In Miami, things got real inexplicable. Mercedes' performance has been up and down, Hamilton and Russell having taken a podium apiece, both after a disaster for Max Verstappen. Up and down also happens to have been the motion of the car, which has been violently porpoising in such an out-of-control manner that George Russell said it was causing him serious physical issues in Imola. What's more, team principal Toto Wolff has repeatedly called the car "undrivable."

So it was an incredible turnaround at the Miami Grand Prix when suddenly the Merc seemed not to really be porpoising at all and was one of the fastest cars in first and second practice. Russell was the fastest car, setting a 1:29.938 lap that bested the Ferraris and Red Bulls, during second practice. Meanwhile, Lewis Hamilton—who has struggled more with adapting to the 2022 car—wasn't far off at fourth fastest. It looked, for a couple of hours of Friday track time, like the issues the team had been struggling with might finally have been nailed.

George Russell driving during the Miami Grand Prix

Then a new day dawned, and Mercedes wasn't competitive at all. In final practice, the porpoising issue was visibly back and Hamilton was 15th fastest, Russell 17th, both more than a second-and-a-half off Sergio Perez's top time. It didn't really get any better in qualifying when Russell's best lap was a 1:30.173 for a Q2 exit and Hamilton only narrowly beat Russell's Friday time for a 1:29.797 and sixth in Q3.
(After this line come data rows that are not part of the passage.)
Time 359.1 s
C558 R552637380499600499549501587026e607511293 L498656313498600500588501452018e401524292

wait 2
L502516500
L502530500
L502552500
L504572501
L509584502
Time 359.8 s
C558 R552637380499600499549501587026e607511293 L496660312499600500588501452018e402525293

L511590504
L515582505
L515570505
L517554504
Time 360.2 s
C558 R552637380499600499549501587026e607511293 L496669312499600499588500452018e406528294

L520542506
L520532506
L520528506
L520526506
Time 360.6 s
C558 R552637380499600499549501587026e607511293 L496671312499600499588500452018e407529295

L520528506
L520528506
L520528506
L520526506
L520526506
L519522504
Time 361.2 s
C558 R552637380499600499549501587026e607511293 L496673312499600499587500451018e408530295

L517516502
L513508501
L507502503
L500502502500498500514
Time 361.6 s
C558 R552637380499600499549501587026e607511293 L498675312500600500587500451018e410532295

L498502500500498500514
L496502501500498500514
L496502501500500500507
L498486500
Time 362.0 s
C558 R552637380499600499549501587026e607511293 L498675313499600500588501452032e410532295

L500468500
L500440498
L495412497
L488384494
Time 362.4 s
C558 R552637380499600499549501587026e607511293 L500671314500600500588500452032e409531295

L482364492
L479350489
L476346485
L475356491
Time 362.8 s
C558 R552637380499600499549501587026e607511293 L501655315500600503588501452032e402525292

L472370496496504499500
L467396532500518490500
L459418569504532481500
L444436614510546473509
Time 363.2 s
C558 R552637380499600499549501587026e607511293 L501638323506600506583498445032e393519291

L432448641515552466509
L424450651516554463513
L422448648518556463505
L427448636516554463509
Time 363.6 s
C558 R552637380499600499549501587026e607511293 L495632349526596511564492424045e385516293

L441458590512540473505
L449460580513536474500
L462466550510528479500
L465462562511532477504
What's baffling to us watching (and it seems Mercedes) is that there's no obvious explanation for why Russell and Hamilton were quick on Friday and slower during qualifying. After the Friday sessions, Russell said that he and the team "don't really understand" why the car was suddenly stable and quick. That's not how Formula 1 teams work, with everything analyzed, simulated, planned, and modeled.

After qualifying, Russell told Formula 1's official blog, “The car has felt completely different today, [I'm] struggling a lot with porpoising and I just couldn’t attack any of the corners really so it’s a real shame because I think there was the potential in there and we saw yesterday we were really quick. It’s just massively gone away from us today. And I don’t really know why.”

Russell said the situation was "not really making a lot of sense at the moment. When we get in the window, it’s fast but I’m just a bit disappointed with myself and for the team because the potential was there.”

Hamilton was a bit more blunt, saying "we haven't improved" and that any apparent speed shown on Friday was a combination of circumstances. It's just odd that Mercedes can't pin down which circumstances those are. This is the team best at designing and getting the most out of modern F1 cars, so to not have any apparent idea about what to do to resolve the problems is a strange look.

Toto Wolff said to Sky Sports that the team will stay "faithful" to the sidepod-less concept that it's been working on since Bahrain. He added that Barcelona is about to provide a very valuable comparison: Mercedes took a more normal-looking car to the Barcelona test, so if the sidepod-slimmed car cannot outperform it during the Spanish Grand Prix, this could be the first chance for the team to work out if that bit of the concept, at least, is helping. Or if it's any of the thousand other things it could be on an F1 car.